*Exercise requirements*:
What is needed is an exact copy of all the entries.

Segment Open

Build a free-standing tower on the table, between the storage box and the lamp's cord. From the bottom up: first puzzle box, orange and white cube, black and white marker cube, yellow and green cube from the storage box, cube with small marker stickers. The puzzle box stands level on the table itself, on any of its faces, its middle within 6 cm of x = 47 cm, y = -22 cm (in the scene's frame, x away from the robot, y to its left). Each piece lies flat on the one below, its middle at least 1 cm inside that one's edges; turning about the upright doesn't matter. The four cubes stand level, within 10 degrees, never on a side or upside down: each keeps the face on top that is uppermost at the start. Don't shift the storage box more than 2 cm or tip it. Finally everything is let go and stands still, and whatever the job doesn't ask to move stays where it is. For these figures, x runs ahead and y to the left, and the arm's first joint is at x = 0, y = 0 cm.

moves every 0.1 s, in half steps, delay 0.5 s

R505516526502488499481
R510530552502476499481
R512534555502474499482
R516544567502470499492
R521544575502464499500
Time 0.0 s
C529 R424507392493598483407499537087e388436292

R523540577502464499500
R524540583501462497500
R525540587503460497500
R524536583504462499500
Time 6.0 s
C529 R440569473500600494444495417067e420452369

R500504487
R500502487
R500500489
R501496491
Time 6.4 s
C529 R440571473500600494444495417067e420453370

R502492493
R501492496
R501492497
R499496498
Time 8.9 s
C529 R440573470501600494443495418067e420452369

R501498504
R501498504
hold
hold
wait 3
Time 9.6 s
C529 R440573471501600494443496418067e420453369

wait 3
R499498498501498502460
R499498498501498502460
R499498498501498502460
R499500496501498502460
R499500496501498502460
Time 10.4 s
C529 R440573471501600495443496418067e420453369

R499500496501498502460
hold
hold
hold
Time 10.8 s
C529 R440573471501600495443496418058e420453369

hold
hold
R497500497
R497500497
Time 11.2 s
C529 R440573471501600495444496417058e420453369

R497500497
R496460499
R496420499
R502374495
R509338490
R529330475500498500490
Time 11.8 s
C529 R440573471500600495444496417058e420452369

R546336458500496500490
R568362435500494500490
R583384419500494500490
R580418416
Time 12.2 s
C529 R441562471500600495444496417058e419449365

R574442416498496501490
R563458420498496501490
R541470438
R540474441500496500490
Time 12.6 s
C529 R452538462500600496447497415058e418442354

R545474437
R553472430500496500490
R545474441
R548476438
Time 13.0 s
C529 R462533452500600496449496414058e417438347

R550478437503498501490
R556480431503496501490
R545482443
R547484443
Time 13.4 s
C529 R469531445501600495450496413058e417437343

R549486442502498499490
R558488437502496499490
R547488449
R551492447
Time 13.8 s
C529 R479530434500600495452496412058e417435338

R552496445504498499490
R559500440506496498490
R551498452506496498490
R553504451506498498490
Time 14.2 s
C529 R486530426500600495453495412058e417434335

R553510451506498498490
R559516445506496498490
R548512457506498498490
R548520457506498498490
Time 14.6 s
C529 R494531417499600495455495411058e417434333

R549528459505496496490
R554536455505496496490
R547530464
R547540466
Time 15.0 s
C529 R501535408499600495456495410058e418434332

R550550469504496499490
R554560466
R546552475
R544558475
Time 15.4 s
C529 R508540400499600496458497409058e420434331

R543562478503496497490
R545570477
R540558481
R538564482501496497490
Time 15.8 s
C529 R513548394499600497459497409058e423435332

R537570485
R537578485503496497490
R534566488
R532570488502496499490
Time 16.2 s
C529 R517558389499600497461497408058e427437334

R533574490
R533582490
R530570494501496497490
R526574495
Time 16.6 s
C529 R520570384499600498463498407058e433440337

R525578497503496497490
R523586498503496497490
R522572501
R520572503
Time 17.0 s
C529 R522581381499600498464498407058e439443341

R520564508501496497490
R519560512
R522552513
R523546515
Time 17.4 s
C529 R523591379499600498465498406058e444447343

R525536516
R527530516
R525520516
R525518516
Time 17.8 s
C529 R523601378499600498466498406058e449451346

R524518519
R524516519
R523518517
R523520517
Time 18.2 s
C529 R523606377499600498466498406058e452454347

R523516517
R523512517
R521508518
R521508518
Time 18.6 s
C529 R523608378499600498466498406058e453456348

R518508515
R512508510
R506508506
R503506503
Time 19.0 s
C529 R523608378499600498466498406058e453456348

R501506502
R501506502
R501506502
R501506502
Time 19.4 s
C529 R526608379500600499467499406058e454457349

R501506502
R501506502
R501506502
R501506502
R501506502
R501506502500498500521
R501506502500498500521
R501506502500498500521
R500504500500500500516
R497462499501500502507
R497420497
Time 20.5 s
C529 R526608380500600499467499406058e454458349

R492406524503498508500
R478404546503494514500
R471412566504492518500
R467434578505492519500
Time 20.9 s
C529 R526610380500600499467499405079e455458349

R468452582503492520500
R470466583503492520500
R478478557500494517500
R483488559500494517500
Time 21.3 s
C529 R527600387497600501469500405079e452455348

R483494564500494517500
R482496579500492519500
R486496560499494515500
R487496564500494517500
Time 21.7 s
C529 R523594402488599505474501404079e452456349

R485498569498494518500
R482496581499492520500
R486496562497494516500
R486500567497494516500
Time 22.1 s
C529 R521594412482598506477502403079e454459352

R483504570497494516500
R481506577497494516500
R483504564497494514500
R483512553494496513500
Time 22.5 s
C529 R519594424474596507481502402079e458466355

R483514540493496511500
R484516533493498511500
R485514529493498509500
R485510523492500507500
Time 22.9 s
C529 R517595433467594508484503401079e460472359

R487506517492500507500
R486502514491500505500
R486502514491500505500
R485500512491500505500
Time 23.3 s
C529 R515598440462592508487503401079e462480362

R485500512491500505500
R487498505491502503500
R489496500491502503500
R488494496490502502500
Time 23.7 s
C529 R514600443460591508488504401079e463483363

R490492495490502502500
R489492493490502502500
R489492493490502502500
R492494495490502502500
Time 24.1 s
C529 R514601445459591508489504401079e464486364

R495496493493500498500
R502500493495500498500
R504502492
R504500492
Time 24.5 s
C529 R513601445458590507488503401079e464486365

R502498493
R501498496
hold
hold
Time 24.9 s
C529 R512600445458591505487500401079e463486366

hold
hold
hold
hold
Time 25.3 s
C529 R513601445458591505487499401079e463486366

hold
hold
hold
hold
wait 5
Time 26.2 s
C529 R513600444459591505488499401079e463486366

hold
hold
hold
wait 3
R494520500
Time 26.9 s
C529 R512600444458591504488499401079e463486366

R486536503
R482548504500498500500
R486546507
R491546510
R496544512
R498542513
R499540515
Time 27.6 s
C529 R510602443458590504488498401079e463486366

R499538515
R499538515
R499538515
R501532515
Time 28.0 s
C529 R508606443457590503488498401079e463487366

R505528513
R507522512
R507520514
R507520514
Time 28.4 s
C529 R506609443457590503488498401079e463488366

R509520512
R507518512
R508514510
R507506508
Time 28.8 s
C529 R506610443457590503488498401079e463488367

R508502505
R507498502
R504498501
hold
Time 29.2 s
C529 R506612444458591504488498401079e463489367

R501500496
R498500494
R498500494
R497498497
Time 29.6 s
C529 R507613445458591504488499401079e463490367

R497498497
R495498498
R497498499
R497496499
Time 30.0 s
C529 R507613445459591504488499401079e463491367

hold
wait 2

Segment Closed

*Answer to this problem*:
Build a free-standing tower on the table, between the storage box and the lamp's cord. From the bottom up: first puzzle box, orange and white cube, black and white marker cube, yellow and green cube from the storage box, cube with small marker stickers. The puzzle box stands level on the table itself, on any of its faces, its middle within 6 cm of x = 47 cm, y = -22 cm (in the scene's frame, x away from the robot, y to its left). Each piece lies flat on the one below, its middle at least 1 cm inside that one's edges; turning about the upright doesn't matter. The four cubes stand level, within 10 degrees, never on a side or upside down: each keeps the face on top that is uppermost at the start. Don't shift the storage box more than 2 cm or tip it. Finally everything is let go and stands still, and whatever the job doesn't ask to move stays where it is. For these figures, x runs ahead and y to the left, and the arm's first joint is at x = 0, y = 0 cm.

moves every 0.1 s, in half steps, delay 0.5 s

R505516526502488499481
R510530552502476499481
R512534555502474499482
R516544567502470499492
R521544575502464499500
Time 0.0 s
C529 R424507392493598483407499537087e388436292

R523540577502464499500
R524540583501462497500
R525540587503460497500
R524536583504462499500
Time 6.0 s
C529 R440569473500600494444495417067e420452369

R500504487
R500502487
R500500489
R501496491
Time 6.4 s
C529 R440571473500600494444495417067e420453370

R502492493
R501492496
R501492497
R499496498
Time 8.9 s
C529 R440573470501600494443495418067e420452369

R501498504
R501498504
hold
hold
wait 3
Time 9.6 s
C529 R440573471501600494443496418067e420453369

wait 3
R499498498501498502460
R499498498501498502460
R499498498501498502460
R499500496501498502460
R499500496501498502460
Time 10.4 s
C529 R440573471501600495443496418067e420453369

R499500496501498502460
hold
hold
hold
Time 10.8 s
C529 R440573471501600495443496418058e420453369

hold
hold
R497500497
R497500497
Time 11.2 s
C529 R440573471501600495444496417058e420453369

R497500497
R496460499
R496420499
R502374495
R509338490
R529330475500498500490
Time 11.8 s
C529 R440573471500600495444496417058e420452369

R546336458500496500490
R568362435500494500490
R583384419500494500490
R580418416
Time 12.2 s
C529 R441562471500600495444496417058e419449365

R574442416498496501490
R563458420498496501490
R541470438
R540474441500496500490
Time 12.6 s
C529 R452538462500600496447497415058e418442354

R545474437
R553472430500496500490
R545474441
R548476438
Time 13.0 s
C529 R462533452500600496449496414058e417438347

R550478437503498501490
R556480431503496501490
R545482443
R547484443
Time 13.4 s
C529 R469531445501600495450496413058e417437343

R549486442502498499490
R558488437502496499490
R547488449
R551492447
Time 13.8 s
C529 R479530434500600495452496412058e417435338

R552496445504498499490
R559500440506496498490
R551498452506496498490
R553504451506498498490
Time 14.2 s
C529 R486530426500600495453495412058e417434335

R553510451506498498490
R559516445506496498490
R548512457506498498490
R548520457506498498490
Time 14.6 s
C529 R494531417499600495455495411058e417434333

R549528459505496496490
R554536455505496496490
R547530464
R547540466
Time 15.0 s
C529 R501535408499600495456495410058e418434332

R550550469504496499490
R554560466
R546552475
R544558475
Time 15.4 s
C529 R508540400499600496458497409058e420434331

R543562478503496497490
R545570477
R540558481
R538564482501496497490
Time 15.8 s
C529 R513548394499600497459497409058e423435332

R537570485
R537578485503496497490
R534566488
R532570488502496499490
Time 16.2 s
C529 R517558389499600497461497408058e427437334

R533574490
R533582490
R530570494501496497490
R526574495
Time 16.6 s
C529 R520570384499600498463498407058e433440337

R525578497503496497490
R523586498503496497490
R522572501
R520572503
Time 17.0 s
C529 R522581381499600498464498407058e439443341

R520564508501496497490
R519560512
R522552513
R523546515
Time 17.4 s
C529 R523591379499600498465498406058e444447343

R525536516
R527530516
R525520516
R525518516
Time 17.8 s
C529 R523601378499600498466498406058e449451346

R524518519
R524516519
R523518517
R523520517
Time 18.2 s
C529 R523606377499600498466498406058e452454347

R523516517
R523512517
R521508518
R521508518
Time 18.6 s
C529 R523608378499600498466498406058e453456348

R518508515
R512508510
R506508506
R503506503
Time 19.0 s
C529 R523608378499600498466498406058e453456348

R501506502
R501506502
R501506502
R501506502
Time 19.4 s
C529 R526608379500600499467499406058e454457349

R501506502
R501506502
R501506502
R501506502
R501506502
R501506502500498500521
R501506502500498500521
R501506502500498500521
R500504500500500500516
R497462499501500502507
R497420497
Time 20.5 s
C529 R526608380500600499467499406058e454458349

R492406524503498508500
R478404546503494514500
R471412566504492518500
R467434578505492519500
Time 20.9 s
C529 R526610380500600499467499405079e455458349

R468452582503492520500
R470466583503492520500
R478478557500494517500
R483488559500494517500
Time 21.3 s
C529 R527600387497600501469500405079e452455348

R483494564500494517500
R482496579500492519500
R486496560499494515500
R487496564500494517500
Time 21.7 s
C529 R523594402488599505474501404079e452456349

R485498569498494518500
R482496581499492520500
R486496562497494516500
R486500567497494516500
Time 22.1 s
C529 R521594412482598506477502403079e454459352

R483504570497494516500
R481506577497494516500
R483504564497494514500
R483512553494496513500
Time 22.5 s
C529 R519594424474596507481502402079e458466355

R483514540493496511500
R484516533493498511500
R485514529493498509500
R485510523492500507500
Time 22.9 s
C529 R517595433467594508484503401079e460472359

R487506517492500507500
R486502514491500505500
R486502514491500505500
R485500512491500505500
Time 23.3 s
C529 R515598440462592508487503401079e462480362

R485500512491500505500
R487498505491502503500
R489496500491502503500
R488494496490502502500
Time 23.7 s
C529 R514600443460591508488504401079e463483363

R490492495490502502500
R489492493490502502500
R489492493490502502500
R492494495490502502500
Time 24.1 s
C529 R514601445459591508489504401079e464486364

R495496493493500498500
R502500493495500498500
R504502492
R504500492
Time 24.5 s
C529 R513601445458590507488503401079e464486365

R502498493
R501498496
hold
hold
Time 24.9 s
C529 R512600445458591505487500401079e463486366

hold
hold
hold
hold
Time 25.3 s
C529 R513601445458591505487499401079e463486366

hold
hold
hold
hold
wait 5
Time 26.2 s
C529 R513600444459591505488499401079e463486366

hold
hold
hold
wait 3
R494520500
Time 26.9 s
C529 R512600444458591504488499401079e463486366

R486536503
R482548504500498500500
R486546507
R491546510
R496544512
R498542513
R499540515
Time 27.6 s
C529 R510602443458590504488498401079e463486366

R499538515
R499538515
R499538515
R501532515
Time 28.0 s
C529 R508606443457590503488498401079e463487366

R505528513
R507522512
R507520514
R507520514
Time 28.4 s
C529 R506609443457590503488498401079e463488366

R509520512
R507518512
R508514510
R507506508
Time 28.8 s
C529 R506610443457590503488498401079e463488367

R508502505
R507498502
R504498501
hold
Time 29.2 s
C529 R506612444458591504488498401079e463489367

R501500496
R498500494
R498500494
R497498497
Time 29.6 s
C529 R507613445458591504488499401079e463490367

R497498497
R495498498
R497498499
R497496499
Time 30.0 s
C529 R507613445459591504488499401079e463491367

hold
wait 2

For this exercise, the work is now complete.